I came back in Hindi: ‘That’s how you say hello?’
‘Who is this?’
‘Your baap.’
‘He died years ago, that weak bastard.’
‘You don’t have any respect for anything?’
‘Men are worse than dogs. Especially men who waste my time. Like you.’
‘You better listen to me.’
‘Why?’
‘People who make me angry suffer a lot.’
She burst out laughing, and she wasn’t pretending: her laugh was wild and full, and hearing it I started to smile a bit.
‘I don’t believe this,’ she said. ‘Such big-big dialogues. I know who this is. The big Gaitonde himself, calling me.’
‘Listen, saali,’ I said. ‘You want to end up in a ditch? I’ll make you dig your hole yourself, before I put you in it.’

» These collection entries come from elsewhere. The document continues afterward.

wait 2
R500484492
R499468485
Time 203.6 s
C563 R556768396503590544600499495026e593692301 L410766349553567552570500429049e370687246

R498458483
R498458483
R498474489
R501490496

‘That’s a dhaansu line,’ she said, and roared again. And then quietened down, and said, ‘You want to kill me, Gaitonde?’
‘It wou
ld be easy.’
‘Fine. Come on, then.’
And she hung up.
I raised my hand to throw the phone, then very slowly lowered it. I pressed redial, and waited.
‘Yes? Tell me,’ she said. She was very calm.
‘Are you completely mad?’
‘Many people think so.’
‘You’re lucky to be still alive.’
‘I think that every morning.’
I liked her. From that very first conversation, from the very first time I heard that voice, hoarse like a man’s, I liked her. She laughed at me, and I liked her. But I made my voice hard, and spat out, ‘You’ve always been off? You were born mad?’